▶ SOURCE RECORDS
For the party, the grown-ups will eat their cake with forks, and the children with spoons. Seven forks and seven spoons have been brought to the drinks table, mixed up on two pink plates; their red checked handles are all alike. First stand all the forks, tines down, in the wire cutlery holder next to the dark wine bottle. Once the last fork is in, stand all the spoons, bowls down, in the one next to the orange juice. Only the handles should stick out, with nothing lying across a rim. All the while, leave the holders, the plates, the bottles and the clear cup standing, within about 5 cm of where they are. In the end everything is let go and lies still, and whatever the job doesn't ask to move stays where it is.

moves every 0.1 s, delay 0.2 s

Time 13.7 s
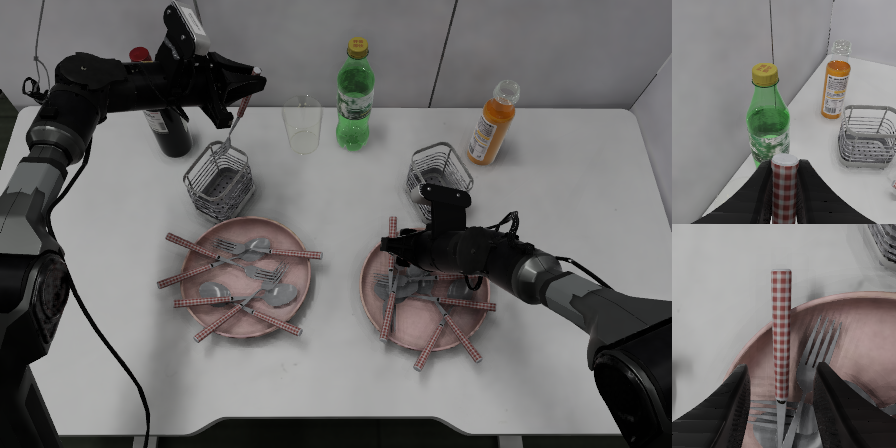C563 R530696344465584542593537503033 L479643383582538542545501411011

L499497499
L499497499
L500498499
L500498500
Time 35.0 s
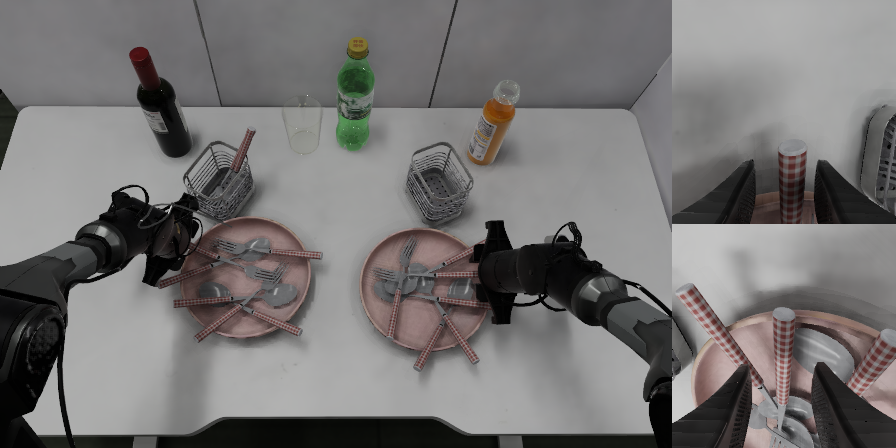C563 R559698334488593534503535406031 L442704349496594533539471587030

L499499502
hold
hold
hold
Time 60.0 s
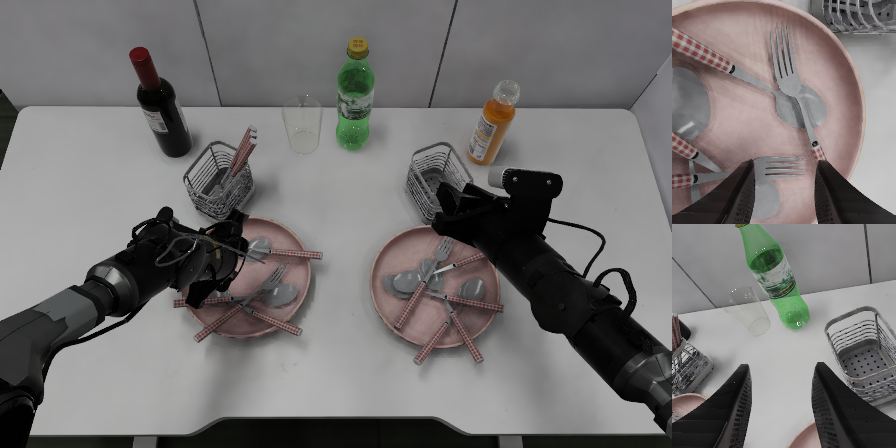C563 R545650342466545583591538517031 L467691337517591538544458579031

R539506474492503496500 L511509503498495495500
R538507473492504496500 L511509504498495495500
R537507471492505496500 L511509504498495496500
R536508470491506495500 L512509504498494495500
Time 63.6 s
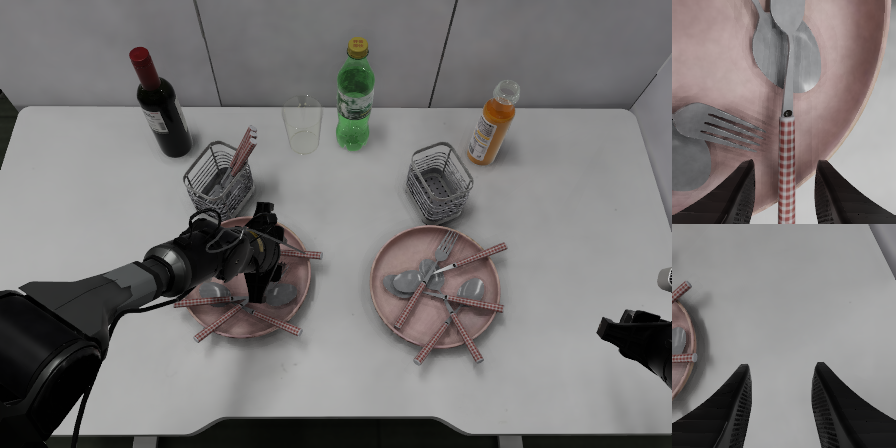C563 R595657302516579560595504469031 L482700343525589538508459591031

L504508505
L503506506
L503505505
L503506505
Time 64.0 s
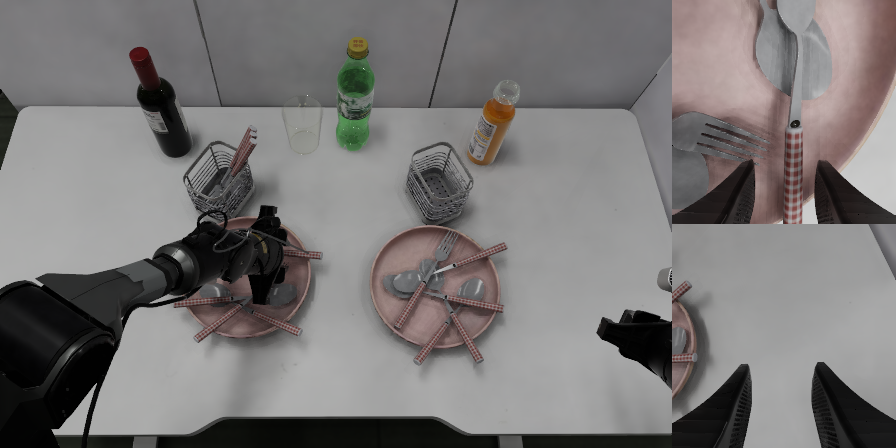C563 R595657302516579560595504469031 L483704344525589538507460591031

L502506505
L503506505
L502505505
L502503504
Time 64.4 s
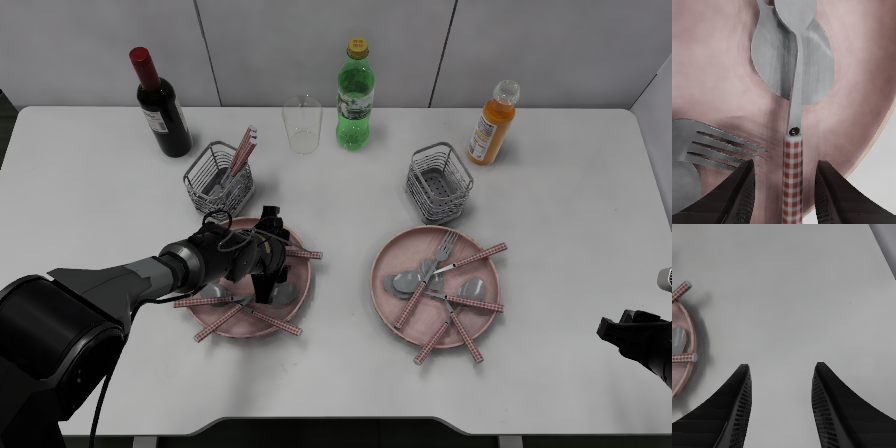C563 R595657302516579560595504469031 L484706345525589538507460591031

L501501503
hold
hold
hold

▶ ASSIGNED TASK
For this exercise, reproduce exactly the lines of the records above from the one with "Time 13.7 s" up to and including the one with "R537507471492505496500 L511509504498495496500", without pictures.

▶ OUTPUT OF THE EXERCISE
Time 13.7 s
C563 R530696344465584542593537503033 L479643383582538542545501411011

L499497499
L499497499
L500498499
L500498500
Time 35.0 s
C563 R559698334488593534503535406031 L442704349496594533539471587030

L499499502
hold
hold
hold
Time 60.0 s
C563 R545650342466545583591538517031 L467691337517591538544458579031

R539506474492503496500 L511509503498495495500
R538507473492504496500 L511509504498495495500
R537507471492505496500 L511509504498495496500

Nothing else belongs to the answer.